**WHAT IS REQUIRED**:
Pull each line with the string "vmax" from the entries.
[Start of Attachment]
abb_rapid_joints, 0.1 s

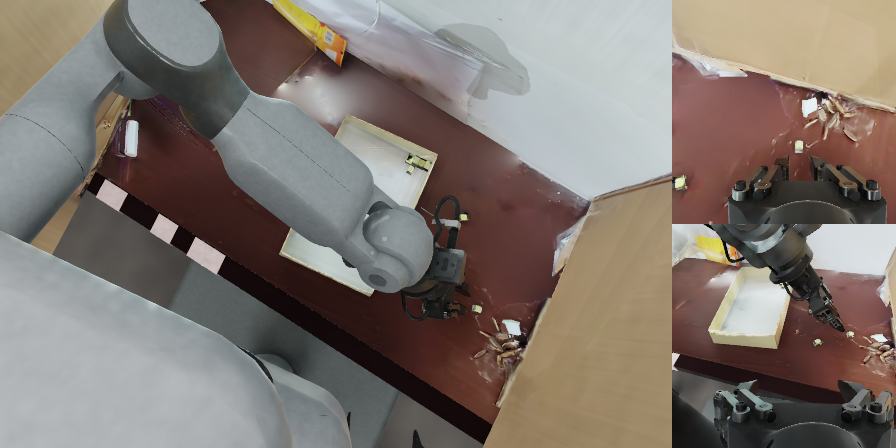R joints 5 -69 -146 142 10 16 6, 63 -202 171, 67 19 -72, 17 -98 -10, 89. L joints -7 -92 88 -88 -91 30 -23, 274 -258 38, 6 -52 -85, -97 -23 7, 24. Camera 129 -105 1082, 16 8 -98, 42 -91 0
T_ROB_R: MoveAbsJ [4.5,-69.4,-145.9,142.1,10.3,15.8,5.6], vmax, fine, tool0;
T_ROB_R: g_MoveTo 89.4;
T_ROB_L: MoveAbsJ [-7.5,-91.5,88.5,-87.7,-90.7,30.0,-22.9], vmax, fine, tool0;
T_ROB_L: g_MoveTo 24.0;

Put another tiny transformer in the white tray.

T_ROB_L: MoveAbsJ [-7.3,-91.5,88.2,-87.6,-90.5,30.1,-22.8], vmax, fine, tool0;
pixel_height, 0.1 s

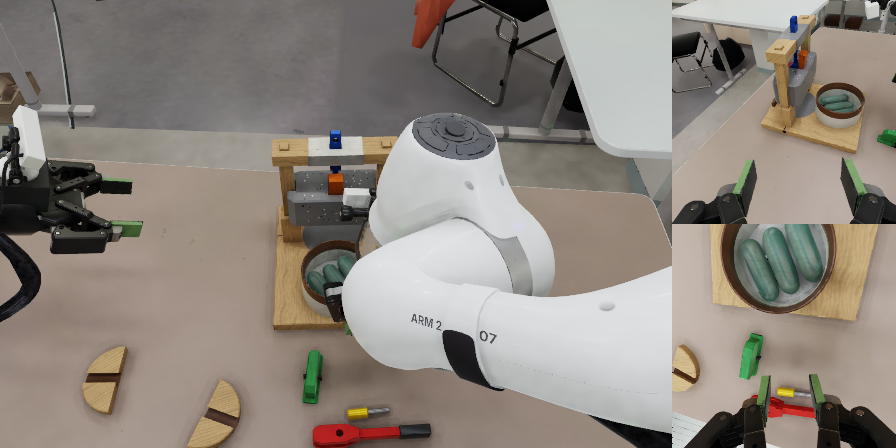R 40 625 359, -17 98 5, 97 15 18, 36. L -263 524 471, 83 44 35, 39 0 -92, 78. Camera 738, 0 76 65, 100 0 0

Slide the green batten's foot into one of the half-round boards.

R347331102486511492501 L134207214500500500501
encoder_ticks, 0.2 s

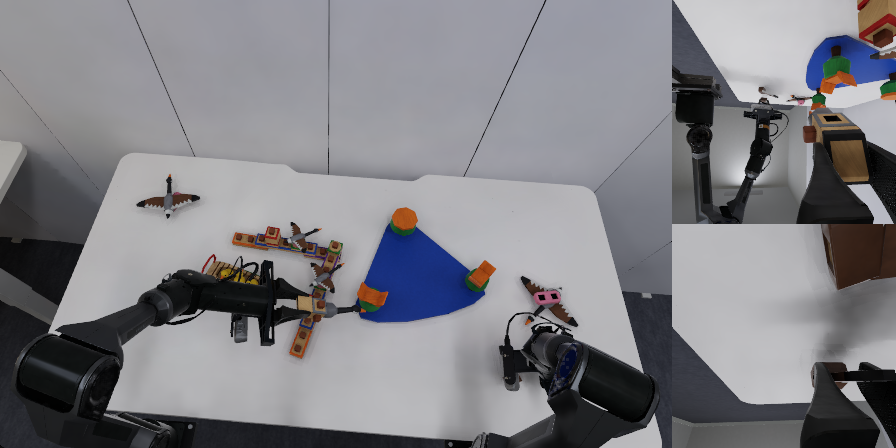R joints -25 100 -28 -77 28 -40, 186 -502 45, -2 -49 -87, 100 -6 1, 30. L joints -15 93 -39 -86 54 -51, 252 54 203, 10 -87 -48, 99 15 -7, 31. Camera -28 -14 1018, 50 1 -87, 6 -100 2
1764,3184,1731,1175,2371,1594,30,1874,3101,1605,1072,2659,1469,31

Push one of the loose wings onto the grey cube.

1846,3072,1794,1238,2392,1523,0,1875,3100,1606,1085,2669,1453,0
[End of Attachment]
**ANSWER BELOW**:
T_ROB_R: MoveAbsJ [4.5,-69.4,-145.9,142.1,10.3,15.8,5.6], vmax, fine, tool0;
T_ROB_L: MoveAbsJ [-7.5,-91.5,88.5,-87.7,-90.7,30.0,-22.9], vmax, fine, tool0;
T_ROB_L: MoveAbsJ [-7.3,-91.5,88.2,-87.6,-90.5,30.1,-22.8], vmax, fine, tool0;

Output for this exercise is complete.